Professor at Emergency Medicine, Dr LR Murmu stressed on the necessity on higher funding in the health sector and a strong political will to address issues like shortage of manpower and infrastructure.
“The solutions to check such cases of violence that have emerged from the current debates highlight the need for upgrading the health infrastructure and recruitment of more doctors to reduce the doctor-patient gap,” said Dr Murmu. He added that if higher funding is not allocated then there will a shortage of beds and overcrowding.
Murmu also said, “Resident doctors should make patients a part of their movement. The idea is simple — it is only when the doctors would feel safe and secure, that they would be able to provide better treatment.”

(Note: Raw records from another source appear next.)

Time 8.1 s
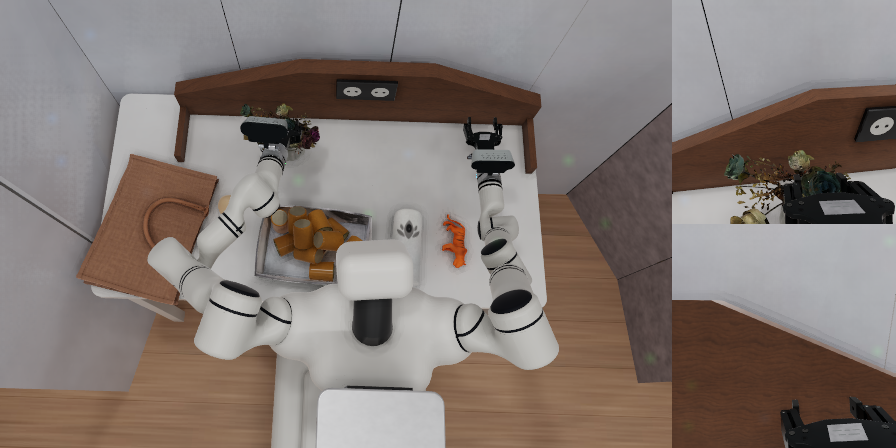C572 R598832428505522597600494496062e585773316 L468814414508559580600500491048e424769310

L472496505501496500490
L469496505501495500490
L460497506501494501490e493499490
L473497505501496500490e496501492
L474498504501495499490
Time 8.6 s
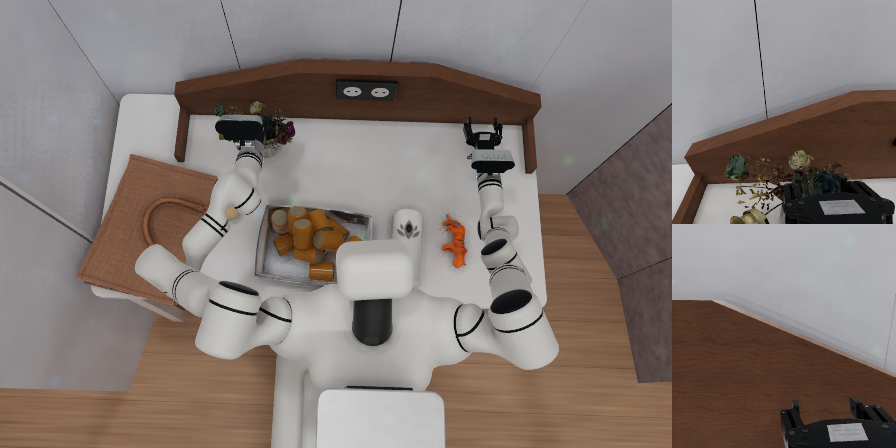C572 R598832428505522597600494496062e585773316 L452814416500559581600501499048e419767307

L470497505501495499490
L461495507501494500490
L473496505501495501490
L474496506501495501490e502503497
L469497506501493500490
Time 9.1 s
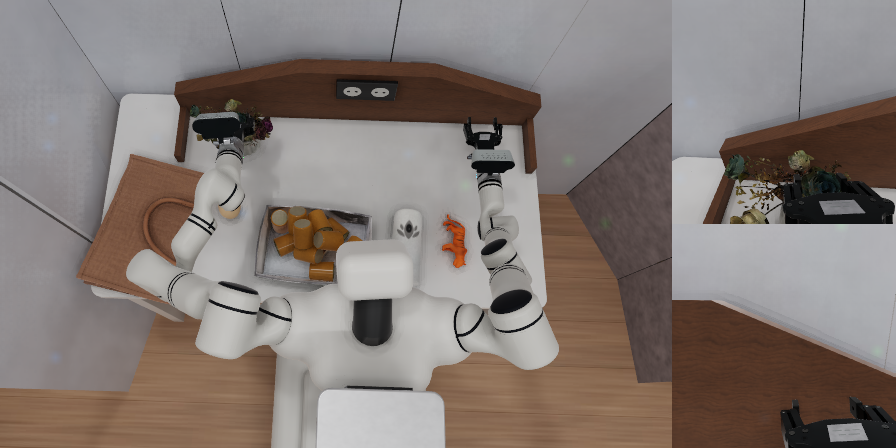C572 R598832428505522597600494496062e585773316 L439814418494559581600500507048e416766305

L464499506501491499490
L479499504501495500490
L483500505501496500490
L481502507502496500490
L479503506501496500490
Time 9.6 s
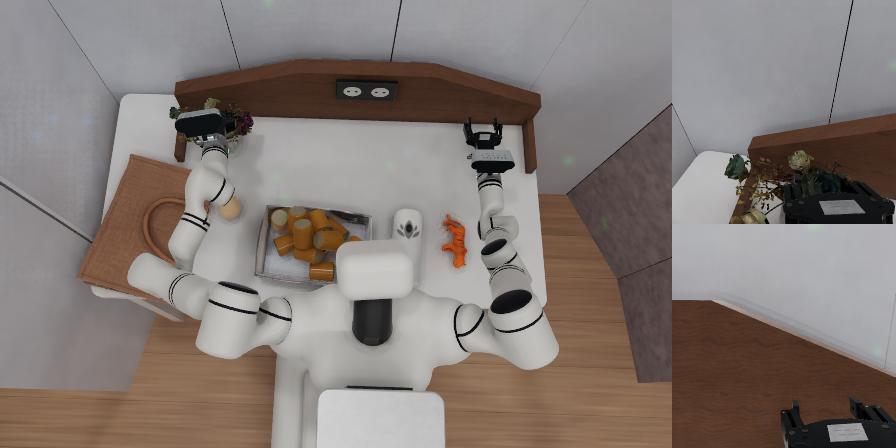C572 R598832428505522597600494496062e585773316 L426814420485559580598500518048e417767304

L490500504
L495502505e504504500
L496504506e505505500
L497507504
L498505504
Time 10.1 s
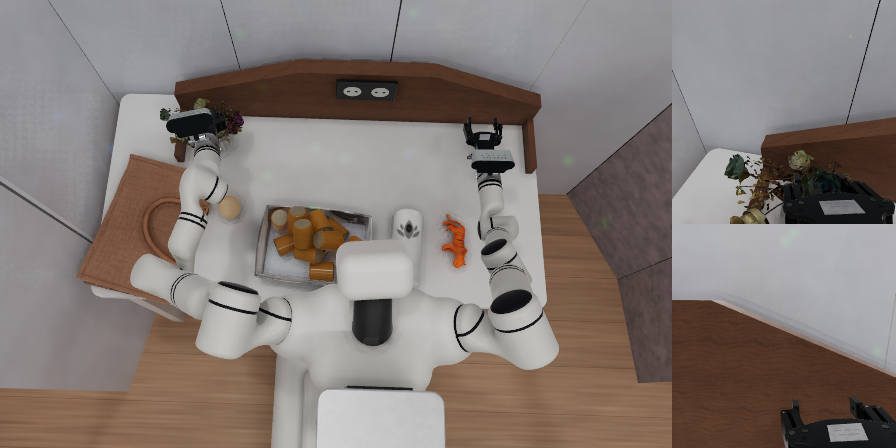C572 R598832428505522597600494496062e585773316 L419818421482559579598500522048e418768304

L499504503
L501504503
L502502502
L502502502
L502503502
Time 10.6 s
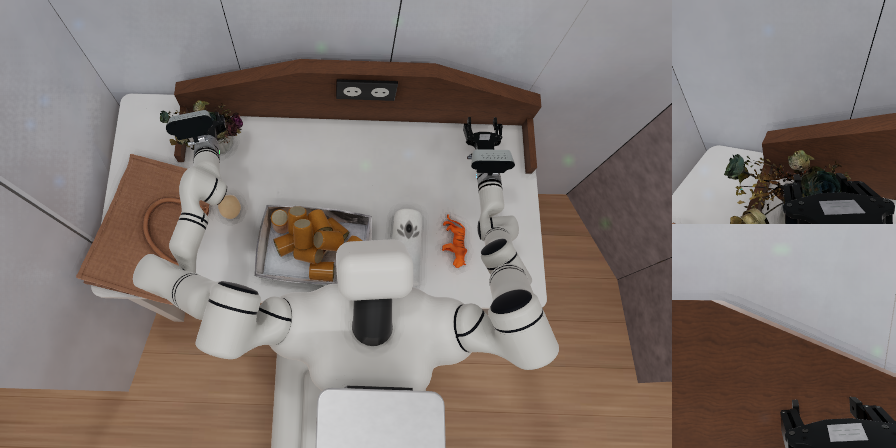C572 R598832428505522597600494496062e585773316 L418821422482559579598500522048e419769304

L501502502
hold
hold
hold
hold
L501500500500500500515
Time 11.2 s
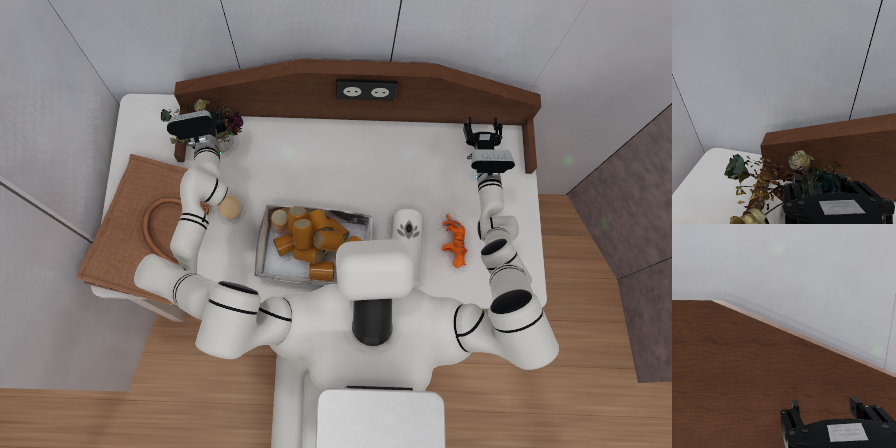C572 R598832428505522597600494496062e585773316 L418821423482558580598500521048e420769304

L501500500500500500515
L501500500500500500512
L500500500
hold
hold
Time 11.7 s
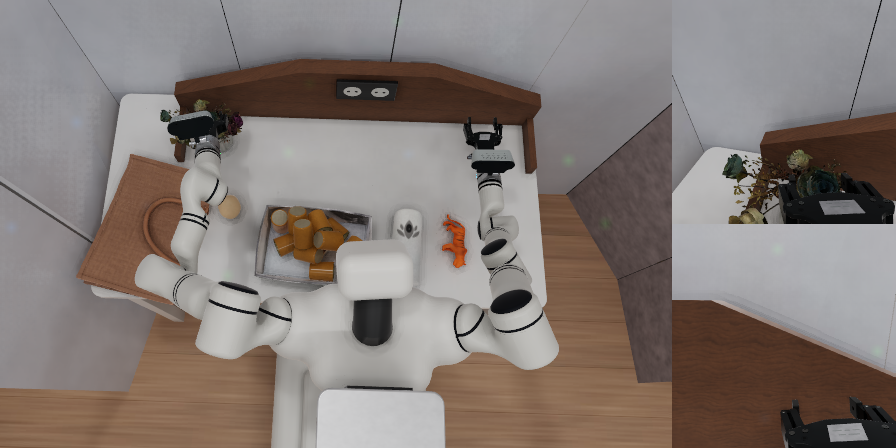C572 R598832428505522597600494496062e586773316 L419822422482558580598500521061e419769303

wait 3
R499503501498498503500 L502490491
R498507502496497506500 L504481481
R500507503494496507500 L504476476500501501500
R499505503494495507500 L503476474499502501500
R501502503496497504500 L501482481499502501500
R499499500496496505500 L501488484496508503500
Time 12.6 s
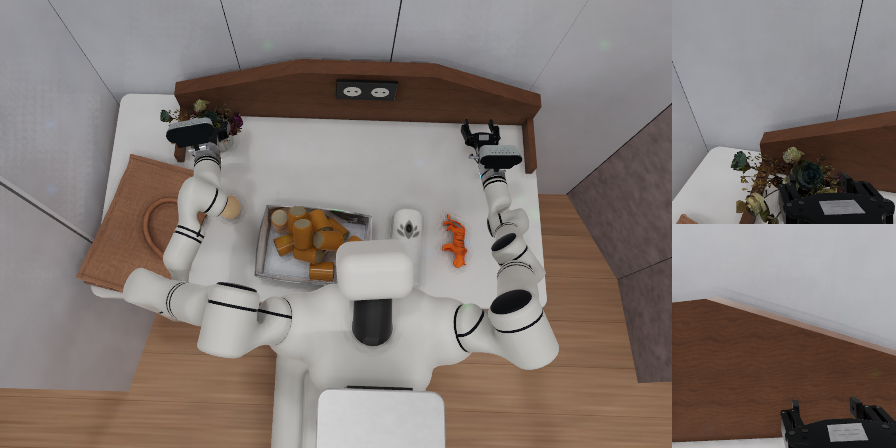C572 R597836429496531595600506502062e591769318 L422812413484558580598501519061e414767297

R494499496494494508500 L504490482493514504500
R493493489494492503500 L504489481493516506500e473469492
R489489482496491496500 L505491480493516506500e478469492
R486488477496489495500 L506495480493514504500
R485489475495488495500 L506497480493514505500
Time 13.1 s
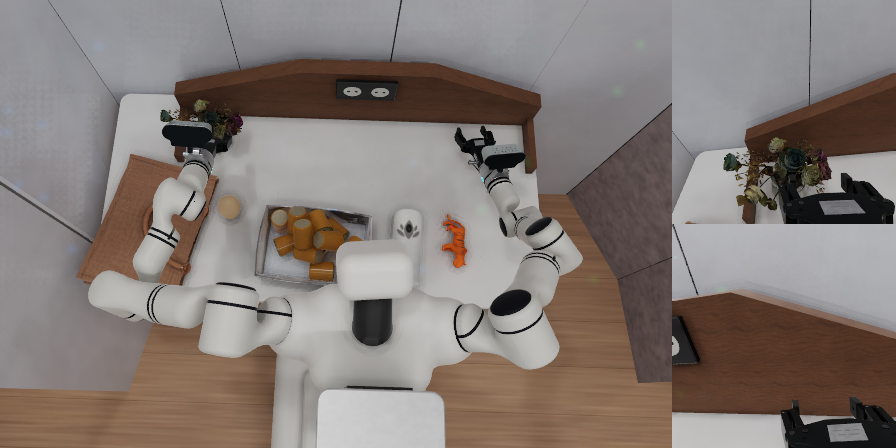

Stressing on the need for proper working conditions for resident doctors, Dr Vijay Gurjar, an assistant professor in the Department of Geriatric Medicine at AIIMS said, “They are the main working force of any hospital and have to bear all the burnt from the teachers as well as patients. We as faculty members have to take care of our residents as our kids.”
Talking about the need to have a better relationship with patients, Gurjar said, “We must ensure that they are getting enough time to relax and rejuvenate. Let’s pledge on this Doctors’ Day that we will not torture our juniors and will build a healthy relationship with them that in turn will help them develop a better relationship with patients as well.”
The doctors also sought strict implementation of central residency scheme in all hospitals, enactment of a Central protection law to make violence against doctors a non-bailable offence and establishment of a central medical tribunal to specially take up medical cases on priority.